Extension Factory Builder

Alger, 1962 : j'y étais, par Béchir Ben Yahmed

05/07/2012 à 10:13
Diminuer la taille du texte Augmenter la taille du texte Imprimer Envoyer Partager cet article

Le 3 juillet 1962, deux jours avant la proclamation de l'indépendance, Béchir Ben Yahmed, directeur d'une publication nommée Jeune Afrique, débarque pour la première fois à Alger. Sous le titre de "Regard neuf sur l'Algérie", il raconte (J.A. no 93, 16-22 juillet 1962).

« Voici donc ce qui m'a frappé en Algérie et qui me semble important :

   L'Armée de libération nationale (ALN) est bien la seule force organisée. On ne l'a guère vue dans les villes, durant ces jours de liesse. Elle est restée mystérieuse et lointaine, mais, omnipotente, elle réglait tout : tandis que les patrouilles contrôlaient la circulation sur les routes, 24 heures sur 24, la direction des wilayas, quand elle ne désignait pas directement, approuvait la nomination de tous ceux qui, commissaires de police ou préfets, ont pris la relève de l'administration française. [...]

À l'ALN, qu'il respecte et en qui il a confiance, le peuple algérien s'est donné complètement. Il pense que, si elle lui demande quelque chose, c'est que c'est dans son intérêt et il obéit sans, pour le moment, poser de question. Plus ou moins anonymes, les dirigeants de l'ALN sont donc des guides et des chefs qui se sont imposés. Il n'est pas exact de dire que le peuple les a choisis, qu'il discute leurs décisions ou dicte sa volonté. [...]

   La direction collégiale que s'est donnée la révolution algérienne est sans doute une originalité, probablement une gageure. Sur place, il apparaît, cependant, que c'est une nécessité.
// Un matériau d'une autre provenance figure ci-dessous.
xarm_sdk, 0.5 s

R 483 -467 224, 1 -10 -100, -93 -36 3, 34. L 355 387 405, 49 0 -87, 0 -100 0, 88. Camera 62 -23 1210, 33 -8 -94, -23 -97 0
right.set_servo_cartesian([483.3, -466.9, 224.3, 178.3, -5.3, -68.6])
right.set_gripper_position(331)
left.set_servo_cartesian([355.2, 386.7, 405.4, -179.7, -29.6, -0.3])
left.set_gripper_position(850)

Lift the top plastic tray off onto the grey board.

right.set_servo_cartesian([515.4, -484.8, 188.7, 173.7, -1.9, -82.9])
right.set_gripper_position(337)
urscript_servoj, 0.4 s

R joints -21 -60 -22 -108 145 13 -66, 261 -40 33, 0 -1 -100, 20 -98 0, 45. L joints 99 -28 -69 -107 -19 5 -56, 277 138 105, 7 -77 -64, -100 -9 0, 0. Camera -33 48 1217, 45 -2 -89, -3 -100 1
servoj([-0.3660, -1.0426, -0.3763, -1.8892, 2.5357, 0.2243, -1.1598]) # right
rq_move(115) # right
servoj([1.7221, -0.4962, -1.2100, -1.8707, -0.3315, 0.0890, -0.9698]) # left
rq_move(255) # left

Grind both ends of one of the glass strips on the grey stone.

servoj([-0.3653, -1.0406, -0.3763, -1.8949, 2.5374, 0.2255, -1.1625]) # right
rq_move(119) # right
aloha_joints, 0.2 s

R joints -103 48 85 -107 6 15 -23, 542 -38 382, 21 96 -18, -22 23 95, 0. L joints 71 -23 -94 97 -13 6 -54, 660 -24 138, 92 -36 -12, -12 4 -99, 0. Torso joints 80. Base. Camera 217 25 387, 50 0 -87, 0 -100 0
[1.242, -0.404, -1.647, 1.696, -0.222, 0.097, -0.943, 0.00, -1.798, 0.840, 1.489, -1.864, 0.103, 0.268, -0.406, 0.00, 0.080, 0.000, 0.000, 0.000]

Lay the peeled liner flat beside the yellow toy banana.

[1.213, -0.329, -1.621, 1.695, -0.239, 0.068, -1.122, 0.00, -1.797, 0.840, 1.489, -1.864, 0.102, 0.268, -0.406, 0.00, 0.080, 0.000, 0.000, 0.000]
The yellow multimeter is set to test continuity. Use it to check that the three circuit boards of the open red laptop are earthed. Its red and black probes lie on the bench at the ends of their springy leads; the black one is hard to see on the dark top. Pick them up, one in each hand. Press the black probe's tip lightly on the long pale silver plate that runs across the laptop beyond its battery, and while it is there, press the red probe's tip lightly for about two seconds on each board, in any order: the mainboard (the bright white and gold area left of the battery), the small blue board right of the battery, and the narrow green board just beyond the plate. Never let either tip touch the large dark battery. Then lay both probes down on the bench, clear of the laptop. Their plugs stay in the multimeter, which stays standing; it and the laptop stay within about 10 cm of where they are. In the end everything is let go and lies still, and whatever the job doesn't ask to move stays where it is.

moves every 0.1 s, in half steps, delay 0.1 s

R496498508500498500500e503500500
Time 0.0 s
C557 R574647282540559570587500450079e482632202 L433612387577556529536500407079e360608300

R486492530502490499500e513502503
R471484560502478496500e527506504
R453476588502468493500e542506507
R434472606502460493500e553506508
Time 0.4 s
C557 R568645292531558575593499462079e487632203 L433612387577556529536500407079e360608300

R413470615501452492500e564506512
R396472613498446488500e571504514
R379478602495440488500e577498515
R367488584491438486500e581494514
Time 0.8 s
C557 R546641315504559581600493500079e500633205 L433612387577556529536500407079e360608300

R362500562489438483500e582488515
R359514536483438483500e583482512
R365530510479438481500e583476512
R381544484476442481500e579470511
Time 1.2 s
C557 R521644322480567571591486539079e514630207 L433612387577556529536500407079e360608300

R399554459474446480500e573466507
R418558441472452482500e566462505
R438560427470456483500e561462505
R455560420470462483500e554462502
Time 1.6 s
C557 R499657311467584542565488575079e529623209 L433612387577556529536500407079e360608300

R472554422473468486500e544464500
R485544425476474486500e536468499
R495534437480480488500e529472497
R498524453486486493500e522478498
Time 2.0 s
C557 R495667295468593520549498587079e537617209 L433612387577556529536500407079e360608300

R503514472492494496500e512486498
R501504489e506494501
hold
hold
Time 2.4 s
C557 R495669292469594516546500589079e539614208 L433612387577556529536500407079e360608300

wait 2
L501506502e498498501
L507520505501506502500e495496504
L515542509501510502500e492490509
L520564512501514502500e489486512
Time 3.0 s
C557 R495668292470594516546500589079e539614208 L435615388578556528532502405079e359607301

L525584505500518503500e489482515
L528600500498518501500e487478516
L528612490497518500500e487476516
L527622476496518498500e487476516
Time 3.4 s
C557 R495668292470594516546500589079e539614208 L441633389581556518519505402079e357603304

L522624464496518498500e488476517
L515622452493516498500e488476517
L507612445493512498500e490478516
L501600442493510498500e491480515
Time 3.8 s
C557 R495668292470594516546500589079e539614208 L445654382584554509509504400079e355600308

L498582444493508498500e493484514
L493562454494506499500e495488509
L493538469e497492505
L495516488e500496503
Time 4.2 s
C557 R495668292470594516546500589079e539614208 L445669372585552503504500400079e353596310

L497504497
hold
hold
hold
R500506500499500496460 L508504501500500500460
Aucun homme ne peut, actuellement, rassembler autour de lui le peuple algérien : sans le pouvoir collégial, il y aurait rapidement plusieurs Algéries. [...]

Mon impression, en tout cas, est que le peuple algérien, comme tous les autres peuples, plus peut-être et bien qu'il s'en défende, se sent orphelin. Consciemment ou inconsciemment, il aspire à un père, à un homme qui l'incarne et le représente. Les militants du Front de libération nationale (FLN) et de l'ALN ne manquent pas une occasion d'affirmer, avec force, que Messali a guéri l'Algérie du culte de la personnalité et que le peuple algérien balayera toute personne qui voudra prendre le pouvoir. Qu'ils prennent garde : ce qui est vrai pour quelques centaines de militants d'avant-garde ne l'est pas ipso facto pour le peuple.

   Les Européens ne se sont pas intégrés, ne s'intégreront pas et ne peuvent pas s'intégrer aux Algériens musulmans. Ils sont enracinés, aiment le pays et la joie d'y vivre. À force de côtoyer les musulmans, ils ont pris certaines de leurs habitudes, de leurs façons de penser et d'agir. Les musulmans, de leur côté, ont subi l'influence européenne. Cela ne fait pas un amalgame, encore moins une intégration.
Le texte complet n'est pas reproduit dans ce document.